History

United States
- Name: Action
- Builder: Collingwood Shipyards Ltd., Collingwood
- Laid down: 6 January 1942 as CN-304
- Launched: 28 July 1942
- Acquired: 21 November 1942
- Commissioned: 22 November 1942
- Decommissioned: 6 September 1945
- Stricken: 7 September 1945
- Fate: Sold in 1952 to J. Presthus, Bergen, Norway; Converted to a cargo vessel and renamed Arne Presthus.
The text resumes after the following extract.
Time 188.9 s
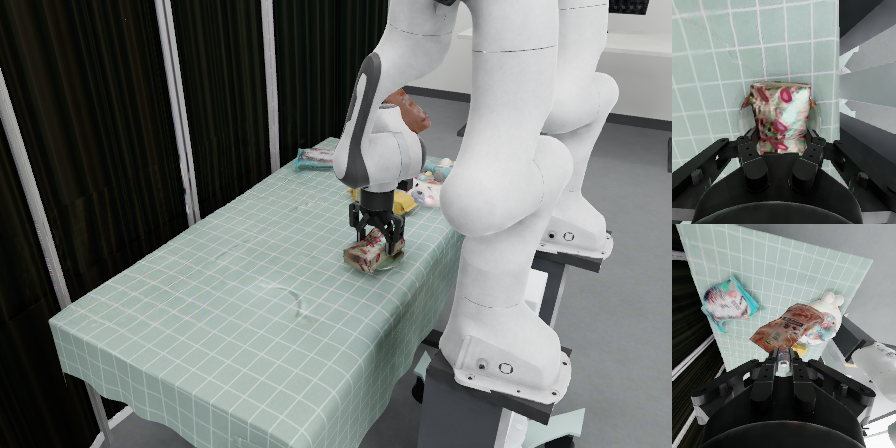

Wrecked 6 April 1972

General characteristics
- Class & type: Action-class
- Type: Patrol boat
- Displacement: 1,375 long tons (1,397 t)
- Length: 205 ft (62 m)
- Beam: 33 ft (10 m)
- Draft: 14 ft 7 in (4.45 m)
- Speed: 16.5 kn (19.0 mph; 30.6 km/h)
- Complement: 90
- Armament: two 3 in (76 mm) dual purpose gun mounts; two 20 mm gun mounts; two depth charge tracks;

= USS Action =

Gunboat of the United States Navy

USS Action (PG-86) was the lead ship of the Action-class patrol boats acquired by the United States Navy for the task of patrolling American coastal waters during World War II. She is the only ship to bear this name.

==Construction==

Action (PG-86) was laid down as CN-304 on 6 January 1942 by the Collingwood Shipyards Ltd., Collingwood, Canada; launched on 28 July 1942; named Action on 13 August 1942; accepted by the Navy on 21 November 1942; and commissioned on 22 November 1942.

==World War II==

After she had been fitted out at Boston, Action reported to the Commander, Eastern Sea Frontier, on 23 February 1943. She then assumed escort and patrol duty. Throughout the rest of 1943, all of 1944, and the first half o'f 1945, Action escorted convoys between New York and Guantánamo Bay, Cuba. Her next assignment was to patrol the waters in the vicinity of New York and the Narragansett Bay area.

==Post-war decommissioning==
Following the surrender of Germany, Action arrived at the Charleston Navy Yard on 28 June 1945; was decommissioned there on 6 September; and she was stricken from the Navy list on 17 September. In October 1946, Action was transferred to the Maritime Commission for disposal.